There is nothing quite like a degree, nothing quite like a network of those in the know to give people a sense of wisdom beyond that of everyone else. It was time to act! Enough of pub politics, opinions whispered into the crotch of the latest bit of trade, the mind numbing importance of yet another drink – like I really needed it – or another joint, or another tab of acid. Life leeching away at the speed of the next line of coke. I had a frightening experience – I got ill. I had another, more life altering experience – I survived the illness. I had the most frightening experience of all – I got older! When I think of all the frightening things that have happened in my life, perhaps the latter was the most frightening of all. Years flying past at the speed of light.

So, like Lazarus, I arose from the dead, marched from the hospital ward and back onto the streets. It’s too late, I kept thinking to myself. It’s too bloody late and you’ve missed the fucking boat. But no, it’s not too late. In an age of complacency and burn-out, there is time still for a yet-to-be-a-has-been radical. I find myself at a rally in support of equal age of consent for gay and straight men, not quite comprehending what makes one sector of the community more irresponsible than the other in terms of sex. All I really find is that the era of great radicals has passed, and no one seems to be moving up the ranks to fill their Doc Martens. The rally leaves me feeling flat, wondering where all the great bullhorn vocalists have gone! Even the turnout is small compared to those of the 80’s. There was no value in rallies and parades anymore. As far as these forms of radicalism go, perhaps I have missed the boat.

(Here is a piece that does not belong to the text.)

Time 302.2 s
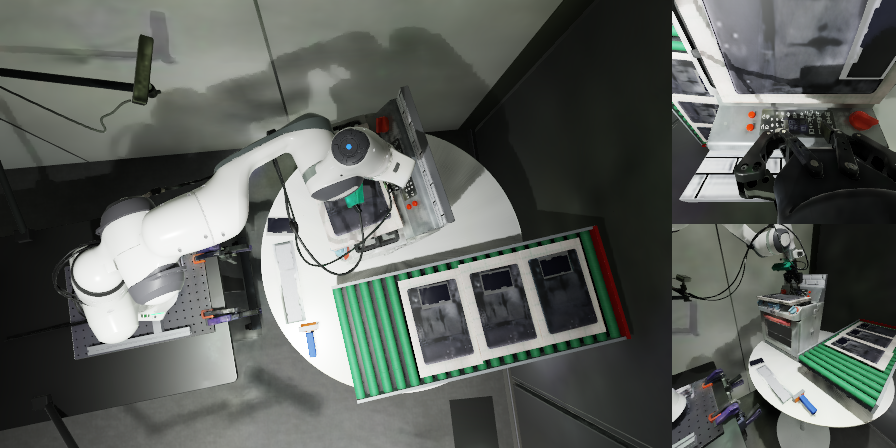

I join the underground world of working groups, sub-committees and networkers, and at last started to find the missing flame of righteous indignation. The written word is something I am more than proficient at, and my letter writing on anything from ugly McDonalds advertising to condom use – and misuse – becomes prolific. I discover the hidden world of ‘the article’, and start to churn them out by the zillions. I discuss, initially, disease and its impact on life, but soon find myself drawn to the palliative issues of illness, and how best to survive in a world that barely recognises your existence. Public speaking is my next step up in this alien world, and I suddenly start to realise that it is not too late to be a dissident. You just need the right soap-box at the right place and the right time. Being there when something is happening doesn’t mean that you have to act on it. Sometimes, coming in through the backdoor can be much more beneficial.

Now, as I enter the noughties, I am finding the dissident gene that I thought was missing for so long. I joined groups, both community and university orientated, and feel that in some small ways, I am making a difference. Perhaps more importantly, I am no longer just focused on the smaller issue of HIV, but see potential for being a voice in all areas of disability. What achievements and benefits I obtain for myself I also obtain for others, and vice versa. Make a difference? You bet your balls you can. Shout, yell, scream, demand. Send emails and annoy people until they are sick to death of the sight of you. By the time they reach this stage, they are willing to listen to what you say. Be patient, be diligent, be aggravating. Trust me on this. I do it regularly, and yes, things are happening – perhaps not as quickly as I would like, but they are happening. In many respects, it has given me an alternative view. I used to wonder what the attraction was – name in the paper, photographs at rallies, police record – and like most others, I thought they really just craved attention. Now, when I see a set of stairs being marked so vision impaired people can see them clearly, when I see adverts for note-takers in lectures for the same people, when lighting is fixed in badly lit areas, or just an advert in a lecture about a disability meeting in a faculty, I know what it was that they obtained from all their vocalising and protests. It is that feeling of having done something for the greater good, and that is something you can do whether you are 16 or 60, gay or straight.

Feeling peeved? Pick up your soapbox. Find a patch of grass or asphalt big enough for a captive audience. Raise your megaphone high…and SCREAM!